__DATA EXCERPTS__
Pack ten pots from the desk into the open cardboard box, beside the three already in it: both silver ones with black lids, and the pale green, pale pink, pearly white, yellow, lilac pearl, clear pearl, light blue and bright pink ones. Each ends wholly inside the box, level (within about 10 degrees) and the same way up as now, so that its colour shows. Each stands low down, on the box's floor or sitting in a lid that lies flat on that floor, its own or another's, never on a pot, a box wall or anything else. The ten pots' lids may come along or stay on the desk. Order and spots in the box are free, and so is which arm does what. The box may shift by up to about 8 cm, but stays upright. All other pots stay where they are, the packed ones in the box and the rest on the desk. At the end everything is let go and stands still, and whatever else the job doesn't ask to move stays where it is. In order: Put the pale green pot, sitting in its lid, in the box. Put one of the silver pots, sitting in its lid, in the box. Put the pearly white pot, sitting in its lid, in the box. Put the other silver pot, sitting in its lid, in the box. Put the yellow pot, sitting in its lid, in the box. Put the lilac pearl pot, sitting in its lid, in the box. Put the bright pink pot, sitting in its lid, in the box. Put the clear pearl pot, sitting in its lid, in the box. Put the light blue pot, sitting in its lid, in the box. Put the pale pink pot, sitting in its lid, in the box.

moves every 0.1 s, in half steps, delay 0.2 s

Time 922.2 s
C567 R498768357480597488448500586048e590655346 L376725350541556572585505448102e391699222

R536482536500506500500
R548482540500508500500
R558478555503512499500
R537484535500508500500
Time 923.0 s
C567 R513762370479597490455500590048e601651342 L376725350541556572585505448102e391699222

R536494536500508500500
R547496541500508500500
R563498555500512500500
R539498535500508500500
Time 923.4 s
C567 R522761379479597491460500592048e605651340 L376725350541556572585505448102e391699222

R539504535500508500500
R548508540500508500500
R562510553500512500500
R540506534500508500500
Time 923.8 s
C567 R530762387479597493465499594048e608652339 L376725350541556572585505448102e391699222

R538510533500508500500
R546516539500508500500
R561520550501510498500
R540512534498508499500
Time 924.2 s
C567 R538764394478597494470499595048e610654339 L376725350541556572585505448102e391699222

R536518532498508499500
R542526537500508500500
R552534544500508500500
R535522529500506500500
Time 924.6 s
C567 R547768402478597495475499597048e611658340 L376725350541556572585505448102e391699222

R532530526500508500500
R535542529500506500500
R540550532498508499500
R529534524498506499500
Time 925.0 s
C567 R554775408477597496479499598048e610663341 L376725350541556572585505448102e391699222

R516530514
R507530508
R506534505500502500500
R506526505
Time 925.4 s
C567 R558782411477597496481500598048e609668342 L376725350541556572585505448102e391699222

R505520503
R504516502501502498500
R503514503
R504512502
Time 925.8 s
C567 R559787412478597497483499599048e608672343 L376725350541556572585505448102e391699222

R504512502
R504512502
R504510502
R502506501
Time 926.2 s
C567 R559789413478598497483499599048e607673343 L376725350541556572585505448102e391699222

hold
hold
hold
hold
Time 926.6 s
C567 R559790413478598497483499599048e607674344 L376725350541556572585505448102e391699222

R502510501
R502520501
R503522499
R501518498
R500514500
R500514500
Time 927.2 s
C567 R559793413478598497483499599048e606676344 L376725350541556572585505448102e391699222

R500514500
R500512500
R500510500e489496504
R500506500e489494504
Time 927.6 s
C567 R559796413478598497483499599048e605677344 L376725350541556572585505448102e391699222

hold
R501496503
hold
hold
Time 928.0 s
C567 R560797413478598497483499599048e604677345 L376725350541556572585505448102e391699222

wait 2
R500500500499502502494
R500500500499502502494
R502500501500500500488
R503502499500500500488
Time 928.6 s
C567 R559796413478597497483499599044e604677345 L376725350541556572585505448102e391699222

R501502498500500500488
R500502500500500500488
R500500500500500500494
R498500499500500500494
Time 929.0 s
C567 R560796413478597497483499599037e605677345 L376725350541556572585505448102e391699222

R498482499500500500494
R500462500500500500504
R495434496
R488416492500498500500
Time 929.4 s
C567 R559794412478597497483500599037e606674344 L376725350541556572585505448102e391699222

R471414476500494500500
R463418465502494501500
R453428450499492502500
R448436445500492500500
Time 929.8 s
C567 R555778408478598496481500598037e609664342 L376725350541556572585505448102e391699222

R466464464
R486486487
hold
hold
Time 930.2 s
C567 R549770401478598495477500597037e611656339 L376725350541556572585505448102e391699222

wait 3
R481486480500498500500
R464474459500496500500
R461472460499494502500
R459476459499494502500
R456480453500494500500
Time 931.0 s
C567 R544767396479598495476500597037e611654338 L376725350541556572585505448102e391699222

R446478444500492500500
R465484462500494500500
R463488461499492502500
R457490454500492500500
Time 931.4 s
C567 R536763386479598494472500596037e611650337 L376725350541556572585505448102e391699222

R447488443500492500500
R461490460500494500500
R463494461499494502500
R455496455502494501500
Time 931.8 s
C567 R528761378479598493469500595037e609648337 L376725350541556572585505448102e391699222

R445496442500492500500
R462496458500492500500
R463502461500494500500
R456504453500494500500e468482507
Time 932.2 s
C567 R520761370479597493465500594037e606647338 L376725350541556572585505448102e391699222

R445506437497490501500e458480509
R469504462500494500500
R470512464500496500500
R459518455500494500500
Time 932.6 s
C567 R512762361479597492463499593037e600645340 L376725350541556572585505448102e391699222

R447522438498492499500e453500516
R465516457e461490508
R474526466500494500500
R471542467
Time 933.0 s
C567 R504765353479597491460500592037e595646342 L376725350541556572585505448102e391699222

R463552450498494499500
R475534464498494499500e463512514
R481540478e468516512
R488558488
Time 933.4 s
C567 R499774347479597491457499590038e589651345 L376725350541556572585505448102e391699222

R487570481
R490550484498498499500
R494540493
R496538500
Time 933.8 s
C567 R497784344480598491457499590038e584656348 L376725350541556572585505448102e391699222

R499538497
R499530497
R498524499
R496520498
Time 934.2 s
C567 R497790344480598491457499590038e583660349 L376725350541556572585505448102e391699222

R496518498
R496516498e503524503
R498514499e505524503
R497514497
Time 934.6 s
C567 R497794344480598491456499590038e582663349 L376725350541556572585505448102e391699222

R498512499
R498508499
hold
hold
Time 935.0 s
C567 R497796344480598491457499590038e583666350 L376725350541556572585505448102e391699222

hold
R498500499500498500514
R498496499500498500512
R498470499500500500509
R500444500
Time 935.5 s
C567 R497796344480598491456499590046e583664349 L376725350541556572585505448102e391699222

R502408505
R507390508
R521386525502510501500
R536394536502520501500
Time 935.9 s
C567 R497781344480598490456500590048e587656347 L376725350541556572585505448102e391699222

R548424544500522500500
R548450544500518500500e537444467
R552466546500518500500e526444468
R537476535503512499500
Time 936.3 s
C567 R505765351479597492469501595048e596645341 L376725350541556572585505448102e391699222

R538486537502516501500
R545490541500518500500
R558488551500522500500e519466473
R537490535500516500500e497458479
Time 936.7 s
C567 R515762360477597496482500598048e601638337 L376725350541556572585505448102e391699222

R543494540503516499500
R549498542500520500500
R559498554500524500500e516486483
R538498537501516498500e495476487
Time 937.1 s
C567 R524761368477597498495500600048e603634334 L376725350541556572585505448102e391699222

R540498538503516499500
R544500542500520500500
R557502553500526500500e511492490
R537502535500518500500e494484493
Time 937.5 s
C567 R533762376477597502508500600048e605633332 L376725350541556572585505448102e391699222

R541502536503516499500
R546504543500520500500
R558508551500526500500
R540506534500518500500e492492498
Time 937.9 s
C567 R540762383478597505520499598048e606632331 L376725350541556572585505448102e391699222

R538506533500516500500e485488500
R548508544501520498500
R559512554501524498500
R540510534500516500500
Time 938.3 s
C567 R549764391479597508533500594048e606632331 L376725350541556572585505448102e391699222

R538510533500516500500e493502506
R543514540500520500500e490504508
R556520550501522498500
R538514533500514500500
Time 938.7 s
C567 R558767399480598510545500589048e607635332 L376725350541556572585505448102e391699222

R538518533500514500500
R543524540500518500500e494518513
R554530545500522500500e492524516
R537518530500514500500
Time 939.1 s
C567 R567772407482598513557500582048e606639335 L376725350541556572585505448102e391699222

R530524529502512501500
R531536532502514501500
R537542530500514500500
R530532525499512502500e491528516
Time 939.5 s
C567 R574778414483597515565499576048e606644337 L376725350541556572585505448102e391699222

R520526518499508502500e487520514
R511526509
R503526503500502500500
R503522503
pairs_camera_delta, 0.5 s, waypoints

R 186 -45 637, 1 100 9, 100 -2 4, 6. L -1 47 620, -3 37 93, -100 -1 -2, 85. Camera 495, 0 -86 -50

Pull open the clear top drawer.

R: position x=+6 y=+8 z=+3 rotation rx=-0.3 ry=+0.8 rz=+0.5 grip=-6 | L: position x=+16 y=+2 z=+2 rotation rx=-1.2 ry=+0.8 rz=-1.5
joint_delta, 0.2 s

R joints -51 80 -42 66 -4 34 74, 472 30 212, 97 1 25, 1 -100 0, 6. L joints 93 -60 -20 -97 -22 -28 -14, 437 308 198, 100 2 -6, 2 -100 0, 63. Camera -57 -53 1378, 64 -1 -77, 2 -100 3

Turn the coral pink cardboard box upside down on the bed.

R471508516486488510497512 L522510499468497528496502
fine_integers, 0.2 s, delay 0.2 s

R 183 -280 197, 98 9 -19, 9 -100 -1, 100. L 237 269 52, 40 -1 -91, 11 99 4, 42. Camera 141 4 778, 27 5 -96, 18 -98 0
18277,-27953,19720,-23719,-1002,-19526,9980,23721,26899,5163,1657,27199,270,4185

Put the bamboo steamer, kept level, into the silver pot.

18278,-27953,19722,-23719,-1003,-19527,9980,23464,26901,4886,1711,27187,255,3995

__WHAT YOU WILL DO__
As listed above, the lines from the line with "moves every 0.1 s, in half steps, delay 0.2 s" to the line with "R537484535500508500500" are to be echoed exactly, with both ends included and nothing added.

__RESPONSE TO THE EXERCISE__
moves every 0.1 s, in half steps, delay 0.2 s

Time 922.2 s
C567 R498768357480597488448500586048e590655346 L376725350541556572585505448102e391699222

R536482536500506500500
R548482540500508500500
R558478555503512499500
R537484535500508500500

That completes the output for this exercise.